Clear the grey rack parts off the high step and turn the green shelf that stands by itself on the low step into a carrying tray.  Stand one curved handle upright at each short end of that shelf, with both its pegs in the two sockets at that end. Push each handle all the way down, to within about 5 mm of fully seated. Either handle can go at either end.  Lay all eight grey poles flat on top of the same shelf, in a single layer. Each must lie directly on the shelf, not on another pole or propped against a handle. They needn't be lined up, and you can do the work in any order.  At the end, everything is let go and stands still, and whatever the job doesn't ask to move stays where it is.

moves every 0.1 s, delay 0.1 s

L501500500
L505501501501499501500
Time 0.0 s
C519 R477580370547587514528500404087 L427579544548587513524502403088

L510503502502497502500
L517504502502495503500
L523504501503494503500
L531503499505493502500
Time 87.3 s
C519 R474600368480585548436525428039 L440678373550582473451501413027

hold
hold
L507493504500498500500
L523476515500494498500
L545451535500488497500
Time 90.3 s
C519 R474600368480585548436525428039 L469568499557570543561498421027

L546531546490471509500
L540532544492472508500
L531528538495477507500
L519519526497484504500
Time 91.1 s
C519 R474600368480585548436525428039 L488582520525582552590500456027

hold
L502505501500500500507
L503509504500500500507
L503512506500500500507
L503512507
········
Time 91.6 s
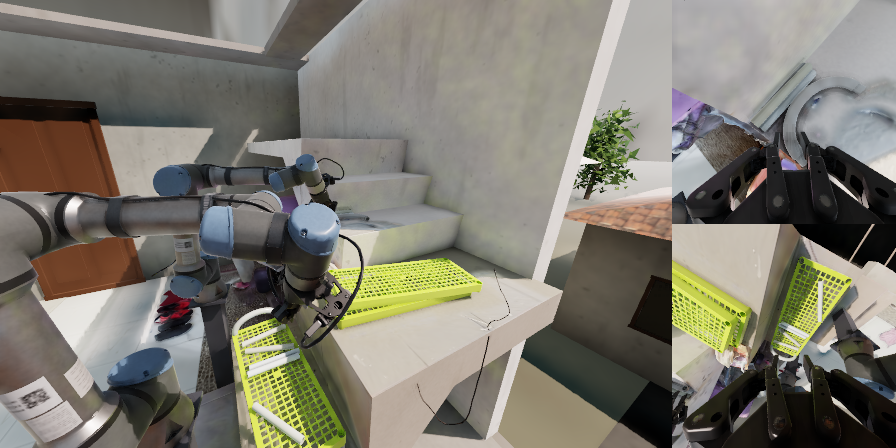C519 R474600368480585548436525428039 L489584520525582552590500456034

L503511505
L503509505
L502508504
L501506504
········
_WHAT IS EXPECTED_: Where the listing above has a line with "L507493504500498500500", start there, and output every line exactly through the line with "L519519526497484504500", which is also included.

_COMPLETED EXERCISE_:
L507493504500498500500
L523476515500494498500
L545451535500488497500
Time 90.3 s
C519 R474600368480585548436525428039 L469568499557570543561498421027

L546531546490471509500
L540532544492472508500
L531528538495477507500
L519519526497484504500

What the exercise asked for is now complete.